Cloud Computing Weekly Podcast

Our guest on the podcast this week is Joey Jablonski, VP, Principal Architect at Cloud Technology Partners.

We discuss serverless computing and what it means for enterprises. We compare different serverless computing platforms, look at pricing models, and discuss how to determine which applications are right for serverless computing.

Serverless computing is a manifestation of the idea that we should focus on our applications and focus on the code that makes them efficient in providing high-levels of functionality. It brings enterprises away from care, feeding, and operations that are low-calorie work. At this point all major cloud vendors have announced some implementation of serverless computing that allows developers to take a section of code, deploy it on their platform, and have it execute for either very short periods of time, or very long periods of time. In a way, developers do not need to worry about operating systems, connectivity, installing patches, upgrades, or any of the operational pieces that go with having a virtual machine or a physical server.

Serverless computing seems like something that should have been built into cloud computing from the beginning. With IaaS, we try to mimic what’s in the data center. They require most of the same upkeep as a regular server. Serverless computing abstracts us from having to deal with these details and allows us to deal with the brilliance of development instead.

It’s likely that if serverless computing had emerged in 2006, it would not have had an easy time being adopted. In early days of cloud computing, enterprises were trying to break data center habits they had built such as change management, control, and approvals that took a long time. Early services on cloud were focused on getting out of the data center, and allowed people to start the transition. If we had serverless technology at that time, it’s possible people would not have used it because it was too big of a leap to transition their enterprises and skill sets all at once. We’re at the time now where people have adopted the cloud and are comfortable with the concept of not having physical access to the applications and systems. We are now okay with not being able to touch the servers. Now people are realizing the amount of time that goes into patching systems and monitoring systems and that it is low-calorie work and doesn’t contribute to being able to build features and capabilities. We’re at that point in the adoption curve where people have adopted the cloud and shed those data center habits, and now they want to shed those operating system and server habits  to make their operations more efficient. This is where serverless computing comes in.

To be clear, the servers are still there, we are just abstracting ourselves from having to deal with the operations and details. This allows us to focus on building the best apps we can without needing to worry about underlying infrastructures.

There are worries that serverless computing may further lock users into one vendor, but so far it doesn’t seem to be the case when looking at the cloud providers. Many of the capabilities they provide that are serverless support a standard of languages (java, javascript, PHP) that are common across all major cloud providers. So if built it in one of these highly portable languages, the application can move with minimal changes. Also, there is always a value to using features that are specific to a cloud provider – while it does get you closer to what people consider vendor lock-in, it comes with a lot of performance, security, and functionality advantages. It’s about finding the right balance of using languages you execute in these serverless environments that are portable across vendors, but also picking those capabilities each platform provides that give you a unique advantage when building applications.

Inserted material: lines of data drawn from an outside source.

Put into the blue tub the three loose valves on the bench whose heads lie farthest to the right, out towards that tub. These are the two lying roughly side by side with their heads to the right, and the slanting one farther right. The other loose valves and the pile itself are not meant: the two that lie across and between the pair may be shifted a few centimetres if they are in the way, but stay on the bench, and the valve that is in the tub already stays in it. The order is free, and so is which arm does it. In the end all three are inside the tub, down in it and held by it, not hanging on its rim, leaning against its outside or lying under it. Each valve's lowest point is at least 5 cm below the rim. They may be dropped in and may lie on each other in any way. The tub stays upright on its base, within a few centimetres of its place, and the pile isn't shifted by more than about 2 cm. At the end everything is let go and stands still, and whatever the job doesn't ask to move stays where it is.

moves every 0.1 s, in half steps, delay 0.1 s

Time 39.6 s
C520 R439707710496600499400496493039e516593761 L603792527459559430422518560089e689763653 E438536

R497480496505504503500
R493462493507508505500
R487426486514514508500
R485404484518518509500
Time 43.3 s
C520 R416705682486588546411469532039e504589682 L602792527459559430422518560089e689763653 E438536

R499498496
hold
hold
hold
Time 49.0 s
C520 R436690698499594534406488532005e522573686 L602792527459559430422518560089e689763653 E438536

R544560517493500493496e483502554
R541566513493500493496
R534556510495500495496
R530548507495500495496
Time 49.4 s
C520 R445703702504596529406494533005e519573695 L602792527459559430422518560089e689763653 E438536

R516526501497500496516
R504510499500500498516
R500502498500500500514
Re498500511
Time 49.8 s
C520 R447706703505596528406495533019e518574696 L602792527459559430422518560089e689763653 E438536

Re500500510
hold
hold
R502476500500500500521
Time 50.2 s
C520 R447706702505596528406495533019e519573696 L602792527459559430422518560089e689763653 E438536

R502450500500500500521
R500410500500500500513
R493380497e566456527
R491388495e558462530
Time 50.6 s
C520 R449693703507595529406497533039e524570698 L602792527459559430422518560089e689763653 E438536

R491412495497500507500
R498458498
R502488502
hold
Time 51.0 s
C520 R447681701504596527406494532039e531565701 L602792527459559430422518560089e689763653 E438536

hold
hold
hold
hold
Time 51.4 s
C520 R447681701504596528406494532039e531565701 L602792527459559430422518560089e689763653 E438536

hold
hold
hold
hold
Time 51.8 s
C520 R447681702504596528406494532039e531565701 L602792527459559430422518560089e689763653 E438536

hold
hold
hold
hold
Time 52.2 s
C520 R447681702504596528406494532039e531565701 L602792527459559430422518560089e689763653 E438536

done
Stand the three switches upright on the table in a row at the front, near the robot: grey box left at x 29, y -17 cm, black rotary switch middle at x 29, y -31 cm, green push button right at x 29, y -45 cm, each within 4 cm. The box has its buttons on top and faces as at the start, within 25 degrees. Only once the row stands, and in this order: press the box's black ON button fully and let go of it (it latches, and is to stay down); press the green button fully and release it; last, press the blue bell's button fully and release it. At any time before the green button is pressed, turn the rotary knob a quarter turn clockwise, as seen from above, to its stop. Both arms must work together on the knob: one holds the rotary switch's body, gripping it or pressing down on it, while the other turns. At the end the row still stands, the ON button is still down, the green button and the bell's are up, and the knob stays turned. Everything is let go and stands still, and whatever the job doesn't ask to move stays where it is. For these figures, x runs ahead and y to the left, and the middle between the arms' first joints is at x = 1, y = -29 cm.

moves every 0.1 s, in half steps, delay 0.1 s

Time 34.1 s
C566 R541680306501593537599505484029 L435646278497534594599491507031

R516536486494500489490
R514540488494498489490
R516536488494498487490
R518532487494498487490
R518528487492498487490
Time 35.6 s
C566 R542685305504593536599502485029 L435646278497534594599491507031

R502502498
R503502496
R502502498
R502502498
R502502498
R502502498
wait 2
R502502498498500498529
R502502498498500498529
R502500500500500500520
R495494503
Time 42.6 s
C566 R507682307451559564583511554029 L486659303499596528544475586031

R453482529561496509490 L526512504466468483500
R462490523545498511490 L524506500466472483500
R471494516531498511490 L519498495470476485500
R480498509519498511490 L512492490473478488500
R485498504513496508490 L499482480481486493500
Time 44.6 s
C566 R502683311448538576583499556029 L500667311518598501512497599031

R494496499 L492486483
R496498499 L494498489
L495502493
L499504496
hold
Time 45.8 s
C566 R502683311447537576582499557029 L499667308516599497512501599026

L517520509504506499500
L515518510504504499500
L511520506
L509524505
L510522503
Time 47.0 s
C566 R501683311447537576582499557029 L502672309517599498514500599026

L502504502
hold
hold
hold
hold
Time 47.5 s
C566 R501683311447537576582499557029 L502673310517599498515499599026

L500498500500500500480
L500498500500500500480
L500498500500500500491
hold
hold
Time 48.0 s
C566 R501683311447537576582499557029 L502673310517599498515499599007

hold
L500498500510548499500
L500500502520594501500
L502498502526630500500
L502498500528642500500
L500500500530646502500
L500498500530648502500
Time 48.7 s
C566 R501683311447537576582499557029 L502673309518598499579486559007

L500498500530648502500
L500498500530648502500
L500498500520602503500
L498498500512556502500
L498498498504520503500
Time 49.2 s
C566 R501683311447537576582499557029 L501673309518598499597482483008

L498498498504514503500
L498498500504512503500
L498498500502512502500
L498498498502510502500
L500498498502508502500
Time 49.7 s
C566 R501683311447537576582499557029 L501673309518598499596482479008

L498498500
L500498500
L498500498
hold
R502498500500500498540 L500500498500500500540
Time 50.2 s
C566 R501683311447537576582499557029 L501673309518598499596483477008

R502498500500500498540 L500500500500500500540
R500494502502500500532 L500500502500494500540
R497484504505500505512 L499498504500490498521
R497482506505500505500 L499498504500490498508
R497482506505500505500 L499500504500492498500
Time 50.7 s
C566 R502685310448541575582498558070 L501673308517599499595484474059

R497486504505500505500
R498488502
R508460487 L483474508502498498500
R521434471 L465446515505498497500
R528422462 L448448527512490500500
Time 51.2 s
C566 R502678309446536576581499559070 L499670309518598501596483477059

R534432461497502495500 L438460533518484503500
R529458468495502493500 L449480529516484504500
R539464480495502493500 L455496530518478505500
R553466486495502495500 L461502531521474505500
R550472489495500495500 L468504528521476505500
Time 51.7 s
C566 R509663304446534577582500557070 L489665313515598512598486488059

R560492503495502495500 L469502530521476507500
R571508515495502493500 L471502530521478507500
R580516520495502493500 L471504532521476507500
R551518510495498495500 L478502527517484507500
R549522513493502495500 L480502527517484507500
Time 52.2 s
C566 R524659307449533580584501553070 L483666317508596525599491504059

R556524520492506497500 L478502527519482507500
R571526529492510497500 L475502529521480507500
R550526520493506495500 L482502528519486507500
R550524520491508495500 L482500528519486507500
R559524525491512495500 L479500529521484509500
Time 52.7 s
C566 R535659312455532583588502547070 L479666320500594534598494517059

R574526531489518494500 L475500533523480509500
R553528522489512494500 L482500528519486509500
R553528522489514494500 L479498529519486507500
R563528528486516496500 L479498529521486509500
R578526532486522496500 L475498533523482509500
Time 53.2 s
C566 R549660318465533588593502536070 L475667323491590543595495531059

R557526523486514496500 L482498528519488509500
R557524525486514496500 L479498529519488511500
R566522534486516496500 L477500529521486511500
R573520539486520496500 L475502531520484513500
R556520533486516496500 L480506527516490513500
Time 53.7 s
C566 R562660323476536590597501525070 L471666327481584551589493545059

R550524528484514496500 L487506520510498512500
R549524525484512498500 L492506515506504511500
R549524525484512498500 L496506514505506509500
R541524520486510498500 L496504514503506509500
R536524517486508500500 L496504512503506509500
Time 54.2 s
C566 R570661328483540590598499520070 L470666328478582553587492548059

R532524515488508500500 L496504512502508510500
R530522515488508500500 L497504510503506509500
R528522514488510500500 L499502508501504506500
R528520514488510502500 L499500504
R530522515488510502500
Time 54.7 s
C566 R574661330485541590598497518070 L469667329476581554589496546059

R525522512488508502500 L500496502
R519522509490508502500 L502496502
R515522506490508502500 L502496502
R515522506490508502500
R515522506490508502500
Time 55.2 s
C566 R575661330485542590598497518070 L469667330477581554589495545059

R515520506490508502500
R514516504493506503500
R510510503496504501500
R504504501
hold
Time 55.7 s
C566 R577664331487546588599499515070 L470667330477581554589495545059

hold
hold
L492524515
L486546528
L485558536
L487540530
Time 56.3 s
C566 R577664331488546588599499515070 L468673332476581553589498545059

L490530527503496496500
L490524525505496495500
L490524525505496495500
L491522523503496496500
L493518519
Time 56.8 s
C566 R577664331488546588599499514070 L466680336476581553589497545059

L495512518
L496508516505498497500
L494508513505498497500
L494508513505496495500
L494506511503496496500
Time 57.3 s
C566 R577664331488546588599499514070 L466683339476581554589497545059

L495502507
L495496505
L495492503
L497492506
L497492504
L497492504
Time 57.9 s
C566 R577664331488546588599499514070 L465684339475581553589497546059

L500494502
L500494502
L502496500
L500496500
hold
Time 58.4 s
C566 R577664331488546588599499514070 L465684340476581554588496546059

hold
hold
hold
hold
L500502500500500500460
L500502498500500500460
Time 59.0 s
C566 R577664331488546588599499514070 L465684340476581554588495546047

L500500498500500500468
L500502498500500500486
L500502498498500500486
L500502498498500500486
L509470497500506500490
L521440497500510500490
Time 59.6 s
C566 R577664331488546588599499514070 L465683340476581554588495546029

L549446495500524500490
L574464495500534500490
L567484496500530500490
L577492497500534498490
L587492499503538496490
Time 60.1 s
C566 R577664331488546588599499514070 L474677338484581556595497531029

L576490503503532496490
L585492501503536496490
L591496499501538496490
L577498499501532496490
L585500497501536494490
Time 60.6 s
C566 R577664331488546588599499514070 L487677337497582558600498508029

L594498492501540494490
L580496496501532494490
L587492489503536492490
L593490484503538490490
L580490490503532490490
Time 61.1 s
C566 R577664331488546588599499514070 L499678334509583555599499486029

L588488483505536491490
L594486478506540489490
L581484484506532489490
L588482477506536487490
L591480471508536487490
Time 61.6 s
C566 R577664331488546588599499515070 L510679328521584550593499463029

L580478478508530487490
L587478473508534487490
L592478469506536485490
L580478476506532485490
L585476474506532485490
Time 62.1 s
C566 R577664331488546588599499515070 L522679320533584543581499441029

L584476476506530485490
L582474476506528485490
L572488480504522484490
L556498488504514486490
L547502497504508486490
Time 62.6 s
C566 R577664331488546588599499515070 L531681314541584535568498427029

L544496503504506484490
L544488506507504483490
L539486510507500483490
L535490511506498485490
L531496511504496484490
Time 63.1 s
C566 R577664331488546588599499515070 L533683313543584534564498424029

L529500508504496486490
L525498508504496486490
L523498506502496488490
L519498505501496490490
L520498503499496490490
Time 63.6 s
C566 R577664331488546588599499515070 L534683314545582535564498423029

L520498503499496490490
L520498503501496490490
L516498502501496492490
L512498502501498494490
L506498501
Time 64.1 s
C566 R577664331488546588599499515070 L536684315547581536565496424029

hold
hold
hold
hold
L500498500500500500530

Security in serverless computing takes a certain level of engagement with the platform vendor to fully understand. Older models of building in network layers of protection don’t apply as much in the serverless world. With serverless computing, we look at the cloud platform (Azure, Google, AWS) to provide network-level security. It shifts the responsibility to enterprises to focus deeper on application-level security (log monitoring, databases, data stores) and to look for anomalous behaviors at the application-level.

In terms of what applications are best for serverless computing, consider it for net new based systems. Traditional lift-and-shift environments would typically go to virtual CPUs and storage devices that sit on the cloud. There are a variety of interesting startups looking at ways to automatically refactor code to move it from an OS-based environment to a serverless-based environment. As applications and companies continue to migrate to the cloud at an accelerated rate, we will see more of these migration tools to make the transition more simple and enable adopters of the cloud to use more innovative services rather than moving applications as they are.

We look at the tradeoffs between Amazon Lambda and Azure Functions.

  • Amazon Lambda: For maturity of the service, AWS wins. Lambda has been out for over two years now, and has continued to innovate and release new features supporting new languages. They have also built up a skills-base of people who are comfortable deploying applications with Lambda. AWS has done a great job of getting services out the door so people can use them quickly and provide feedback. AWS takes a simplified approach to serverless pricing.
  • Azure Functions: This is also a strong platform, with a broader base of languages supported and full support of the Microsoft ecosystem. For environments that are Microsoft-biased today (i.e. C# or .NET) there are many reasons to go to the Azure platform because of their tight integrations with those language and development frameworks. Azure pricing is more complex with different pre-buy and discount models. 

In addition, Google is just beginning to play in the serverless computing space with its alpha version of Google Cloud Functions.
It’s important for enterprises not to do too many transformations at the same time. Take steps one at a time that are comfortable for the organization. First, move applications relatively intact to cloud for the ability to deploy infrastructures quickly and get elasticity and a better pricing model. Then, iterate by moving to a serverless environment to improve operations dramatically. This allows the organization to keep up with the technology changes as it matures.